In 1935, he published An Almanac for Moderns. I was first introduced to this book by one of my favorite essayists, Clifton Fadiman (more on Clifton later) in his excellent "Reading I've Liked." Here's what Mr. Fadiman had to say about Peattie's Almanac:

"Though not of their stature, Mr. Peattie has in him the spirit of Thoreau and Huxley. He makes tadpole and ants exciting, celebrates the charms of springhouses, pays judicious tributes to the great naturalists who preceded him, comments upon the fact that Edward Lear at twenty was the perfect painter of parrots, ascends to poetry in his comparisons ("the warning cries of herons, like the drop of an old chain on its own coils"), and yet, with all this warmth, never departs from "the scientific frame of mind which does not humanize or sweeten what it must report."

Fadiman continues, " I recommend this book for your spring reading, and, for that matter, for summer, autumn and winter. An eye that, without losing its sense for the human and the transitory, trains itself on such constants as the nuclei of our cells, the death of stars, and the silent multiplication of bacteria can never record observations that are merely seasonable. It reveals, in this case, the very poetry of biology."

"An Almanac for Moderns" is one of the books which I keep always at hand, and no matter how many copies I have at any given time, I always search used bookstore shelves for another to be given as a special gift. It's not a book that needs to be read through in one or two sittings, although I have done many times with great pleasure. But my preferred method is to follow Peattie through the subtle changes in the seasons by reading only one passage per day, enjoying Peattie's elaborations on chitin, or slime mold or Aristotle. It makes me more alert and conscious of the passage of time, and to the world's rhythms.

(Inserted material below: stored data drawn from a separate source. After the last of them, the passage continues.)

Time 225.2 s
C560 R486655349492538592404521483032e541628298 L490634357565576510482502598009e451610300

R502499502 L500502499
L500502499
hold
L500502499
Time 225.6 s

Donald Culross Peattie. Interestingly, his home in Illinois featured a stained glass circle on the large leaded glass window in the main room. This circle is placed in such a way that the moon appears encircled here on the vernal equinox in the spring and autumnal equinox in the fall--how appropriate for this scientist-poet!

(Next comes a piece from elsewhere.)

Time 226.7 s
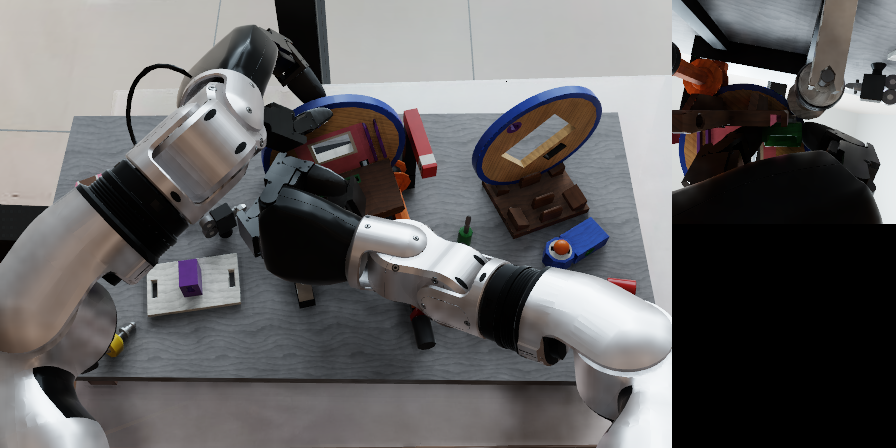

A passage from the "Almanac for Moderns":

"OCTOBER TWENTY-FIFTH

The keynote of spring is growth amongst the plants, reproduction amongst the animals. In summer, it is the reverse; it is the plants that reproduce, the animals that grow. But autumn is the time of fattening. Now the beech nuts ripen their oily kernels; the walnut swells its rich meat through black wooden labyrinths; the wild rice stands high in the marshes, and the woods are filled with their jolly harvest of berries, blue buckthorn, and scarlet bittersweet, black catbrier, holly and mistletoe and honeysuckle. The great green cannonballs of the osage orange drop from the prickly hedges with a thud; under the hawthorns a perfect windfall of scarlet pomes lies drifted, and in the sun the bitter little wild crabs reach their one instant of winy, tangy, astringent perfection.

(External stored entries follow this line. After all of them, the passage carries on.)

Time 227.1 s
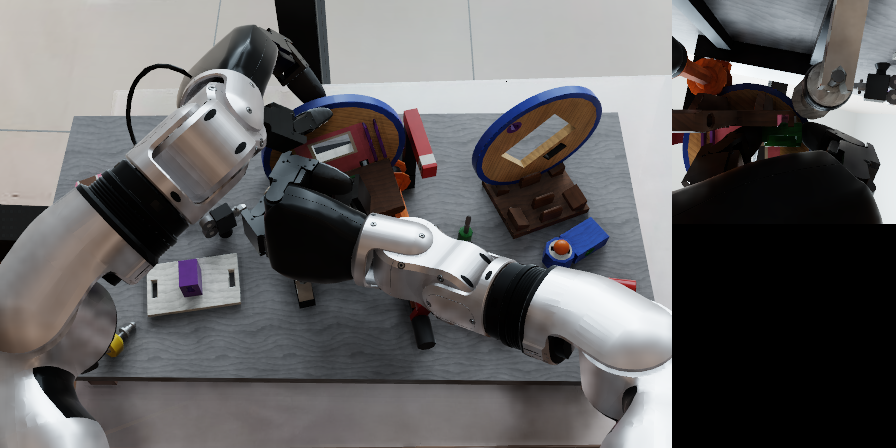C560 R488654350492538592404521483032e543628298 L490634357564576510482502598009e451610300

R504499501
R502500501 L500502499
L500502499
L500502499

"This is the moment of abundance for all our brother animals. The harvest mouse is now a wealthy little miser; squirrels can afford the bad investments they make. Opossums paw over persimmons and pawpaws, picking only the tastiest, and like a cloud the cowbirds and grackles and bobolinks wing southward over the wild rice fields, so fat and lazy that the fowler makes an easy harvest of them. Everywhere, on frail bird bones, under the hides of chipmunk and skunk and all four-footed things, fat, the animal's own larder and reserve, is stored away against the bitter months, against lean hunger and long sleep."

Autumn, the season for fattening, indeed!
This fellow is (obviously) a frequent visitor to our feeder, well prepared for the winter.